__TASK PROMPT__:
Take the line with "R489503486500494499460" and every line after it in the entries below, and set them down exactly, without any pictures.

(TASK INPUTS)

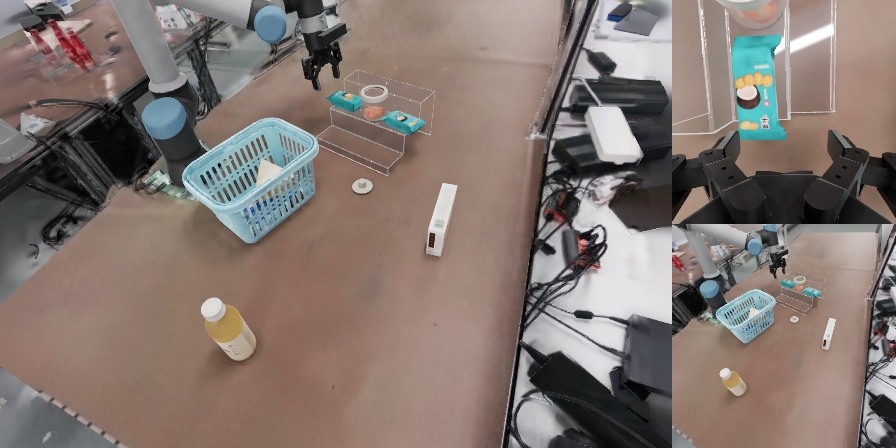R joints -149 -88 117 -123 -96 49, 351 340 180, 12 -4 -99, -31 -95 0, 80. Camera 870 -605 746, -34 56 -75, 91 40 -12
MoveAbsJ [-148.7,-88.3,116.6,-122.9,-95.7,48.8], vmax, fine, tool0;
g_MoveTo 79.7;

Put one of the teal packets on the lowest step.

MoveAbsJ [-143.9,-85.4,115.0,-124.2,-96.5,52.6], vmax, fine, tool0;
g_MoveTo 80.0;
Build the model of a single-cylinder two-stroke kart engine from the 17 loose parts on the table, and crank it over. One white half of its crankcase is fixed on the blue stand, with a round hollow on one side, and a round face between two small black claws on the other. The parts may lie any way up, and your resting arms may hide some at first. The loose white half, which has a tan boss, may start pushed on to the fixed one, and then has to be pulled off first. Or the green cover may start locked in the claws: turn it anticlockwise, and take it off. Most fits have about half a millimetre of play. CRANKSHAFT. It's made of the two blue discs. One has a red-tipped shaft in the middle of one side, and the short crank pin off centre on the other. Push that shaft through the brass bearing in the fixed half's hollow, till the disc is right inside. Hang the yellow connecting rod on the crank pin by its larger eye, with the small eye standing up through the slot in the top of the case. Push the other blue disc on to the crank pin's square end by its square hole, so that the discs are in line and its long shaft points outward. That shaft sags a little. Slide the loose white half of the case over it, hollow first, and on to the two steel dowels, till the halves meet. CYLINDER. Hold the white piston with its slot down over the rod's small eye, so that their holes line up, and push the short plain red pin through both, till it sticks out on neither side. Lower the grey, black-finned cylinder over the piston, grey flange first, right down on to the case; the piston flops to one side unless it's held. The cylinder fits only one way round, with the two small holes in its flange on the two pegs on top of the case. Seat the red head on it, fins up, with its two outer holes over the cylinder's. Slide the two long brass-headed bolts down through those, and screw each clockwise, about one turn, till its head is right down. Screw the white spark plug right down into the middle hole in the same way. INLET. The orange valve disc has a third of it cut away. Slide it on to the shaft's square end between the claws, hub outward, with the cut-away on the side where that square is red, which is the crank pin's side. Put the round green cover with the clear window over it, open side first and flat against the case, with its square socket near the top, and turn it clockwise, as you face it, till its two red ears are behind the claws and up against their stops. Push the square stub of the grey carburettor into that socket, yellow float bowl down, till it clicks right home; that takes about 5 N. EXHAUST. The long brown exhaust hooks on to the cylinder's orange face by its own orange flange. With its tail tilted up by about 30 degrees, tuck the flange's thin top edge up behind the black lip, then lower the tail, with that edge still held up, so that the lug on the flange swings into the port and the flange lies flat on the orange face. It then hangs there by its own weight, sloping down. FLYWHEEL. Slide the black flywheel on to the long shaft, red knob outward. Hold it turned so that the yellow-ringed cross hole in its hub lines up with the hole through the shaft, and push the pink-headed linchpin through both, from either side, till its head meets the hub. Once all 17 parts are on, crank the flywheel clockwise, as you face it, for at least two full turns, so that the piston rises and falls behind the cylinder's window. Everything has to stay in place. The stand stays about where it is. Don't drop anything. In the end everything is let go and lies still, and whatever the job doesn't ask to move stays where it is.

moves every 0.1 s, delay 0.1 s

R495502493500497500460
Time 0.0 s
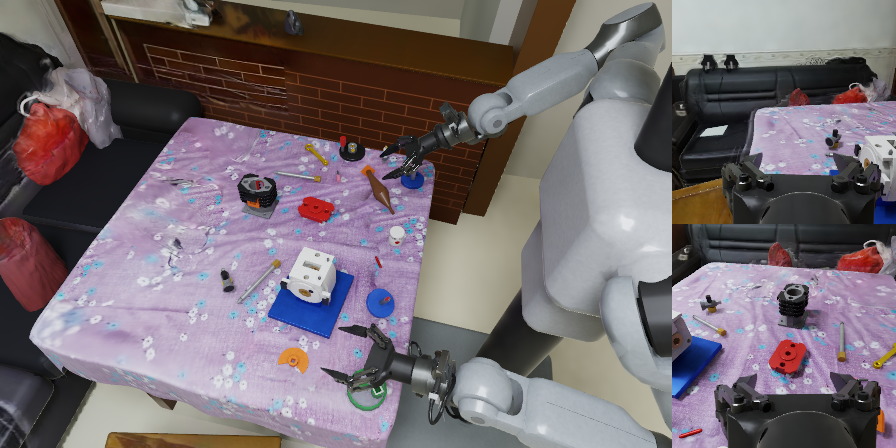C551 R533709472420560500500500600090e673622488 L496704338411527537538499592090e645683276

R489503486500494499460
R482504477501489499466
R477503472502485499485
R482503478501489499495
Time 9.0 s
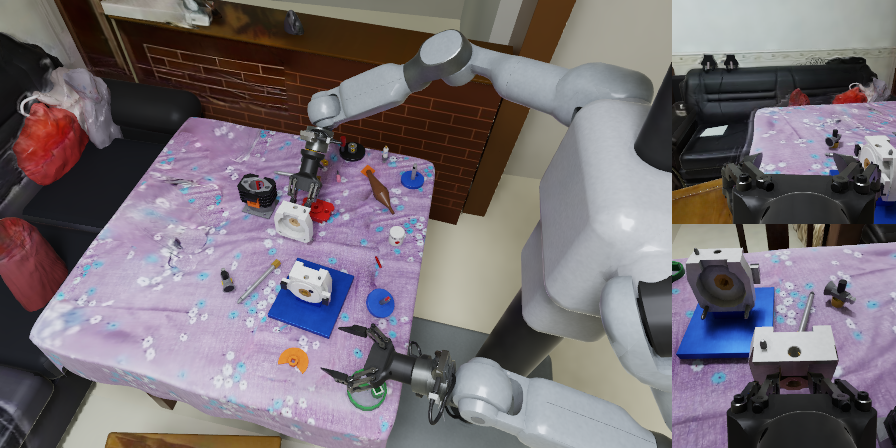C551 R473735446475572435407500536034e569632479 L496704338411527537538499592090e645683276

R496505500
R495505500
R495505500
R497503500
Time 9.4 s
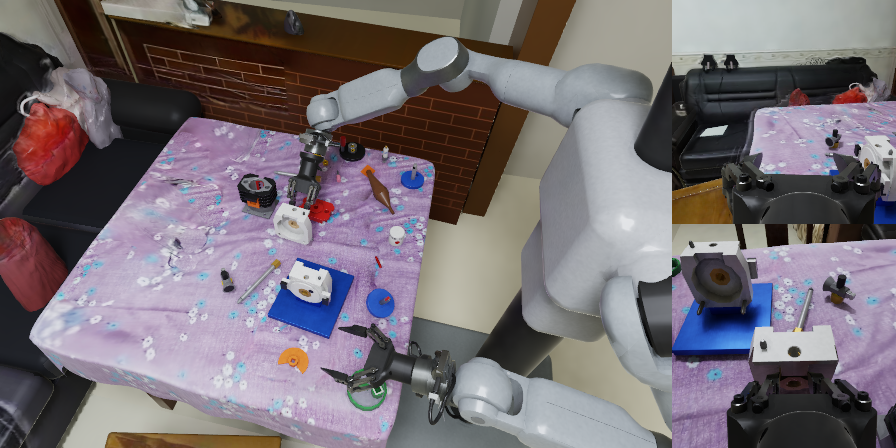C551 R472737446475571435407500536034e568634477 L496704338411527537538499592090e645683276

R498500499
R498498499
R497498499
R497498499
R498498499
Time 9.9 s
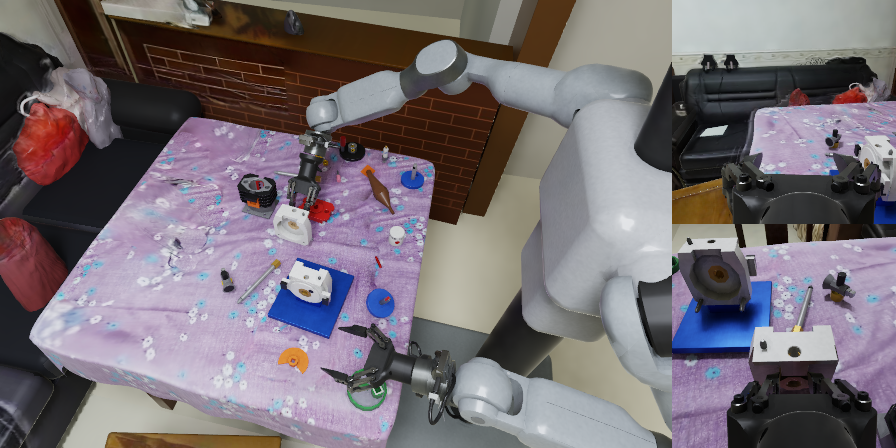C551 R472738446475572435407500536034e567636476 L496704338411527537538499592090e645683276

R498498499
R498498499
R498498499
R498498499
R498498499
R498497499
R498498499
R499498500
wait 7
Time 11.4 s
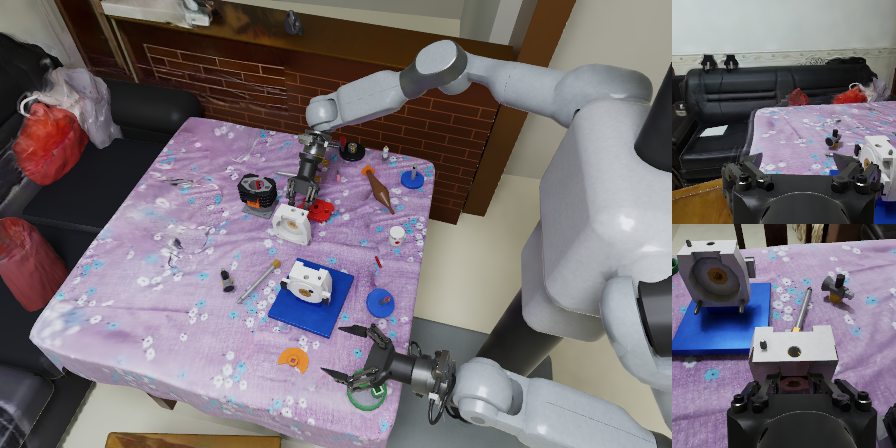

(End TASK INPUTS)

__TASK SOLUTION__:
R489503486500494499460
R482504477501489499466
R477503472502485499485
R482503478501489499495
Time 9.0 s
C551 R473735446475572435407500536034e569632479 L496704338411527537538499592090e645683276

R496505500
R495505500
R495505500
R497503500
Time 9.4 s
C551 R472737446475571435407500536034e568634477 L496704338411527537538499592090e645683276

R498500499
R498498499
R497498499
R497498499
R498498499
Time 9.9 s
C551 R472738446475572435407500536034e567636476 L496704338411527537538499592090e645683276

R498498499
R498498499
R498498499
R498498499
R498498499
R498497499
R498498499
R499498500
wait 7
Time 11.4 s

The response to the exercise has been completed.